Un anno fa ho raggiunto a nuoto il punto più a sud della Puglia, l’estremità del tacco dello stivale: punta Ristola.

Nel ridiscendere un’onda mi ha sbattuto contro le rocce ma nonostante il dolore che provavo alla schiena e alle gambe ho continuato, con i miei compagni, l’escursione fino ad arrivare ad una specie di atollo tropicale. Con la maschera appannata per l’emozione (forse un po’ anche per il dolore) scoprivo un luogo magico fatto di giochi di luce, colori di acqua e fondali diversi, pesciolini multicolori che vivevano beati senza spaventarsi al nostro passaggio… E’ stato un momento fantastico e ho pensato che se il paradiso esiste il mio paradiso è proprio così come questo luogo silenzioso, luminoso e vivace da apparire chiassoso.
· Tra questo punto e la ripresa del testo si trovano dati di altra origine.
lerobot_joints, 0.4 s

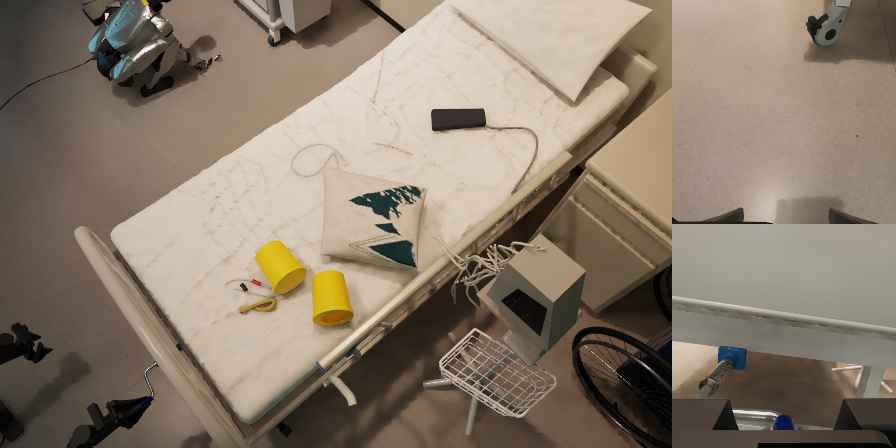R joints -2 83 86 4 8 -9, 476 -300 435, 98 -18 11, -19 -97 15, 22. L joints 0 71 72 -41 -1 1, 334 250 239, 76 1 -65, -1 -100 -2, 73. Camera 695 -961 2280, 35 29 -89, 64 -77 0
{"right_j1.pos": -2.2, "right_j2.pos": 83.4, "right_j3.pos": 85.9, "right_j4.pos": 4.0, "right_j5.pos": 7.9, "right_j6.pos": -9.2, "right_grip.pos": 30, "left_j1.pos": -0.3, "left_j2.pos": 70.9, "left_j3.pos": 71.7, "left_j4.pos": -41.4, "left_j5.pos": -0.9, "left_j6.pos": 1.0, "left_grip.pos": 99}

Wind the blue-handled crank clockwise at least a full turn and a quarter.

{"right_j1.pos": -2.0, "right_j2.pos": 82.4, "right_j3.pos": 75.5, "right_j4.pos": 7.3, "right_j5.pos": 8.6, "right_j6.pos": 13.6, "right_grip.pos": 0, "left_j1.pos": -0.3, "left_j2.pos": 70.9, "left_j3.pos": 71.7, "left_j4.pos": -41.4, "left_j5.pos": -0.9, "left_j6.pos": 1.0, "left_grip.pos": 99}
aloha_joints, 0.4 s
Qualche giorno fa ci sono tornata con la certezza che non sarebbe stato più lo stesso, che non avrei provato le medesime emozioni e non le avrei cercate. Non perché io sia cambiata, non perché le cose già viste e vissute siano inevitabilmente meno attraenti, la luce del pomeriggio avrebbe illuminato le cose in modo diverso e le avrebbe rese meno brillanti perché alcuni scogli alti ombreggiavano l’atollo.

A volte valuto le cose semplicemente dalla luce con cui le vedo e le vivo.

Una luce interessante crea un paradiso e rende particolari un momento o un soggetto anche apparentemente banali.

Per molti invece è lo stato d’animo con cui vivono l’attimo a determinarne il ricordo più o meno piacevole.

 

E così oggi, dopo una levataccia per assaporare l’ alba, ho fatto una passeggiata.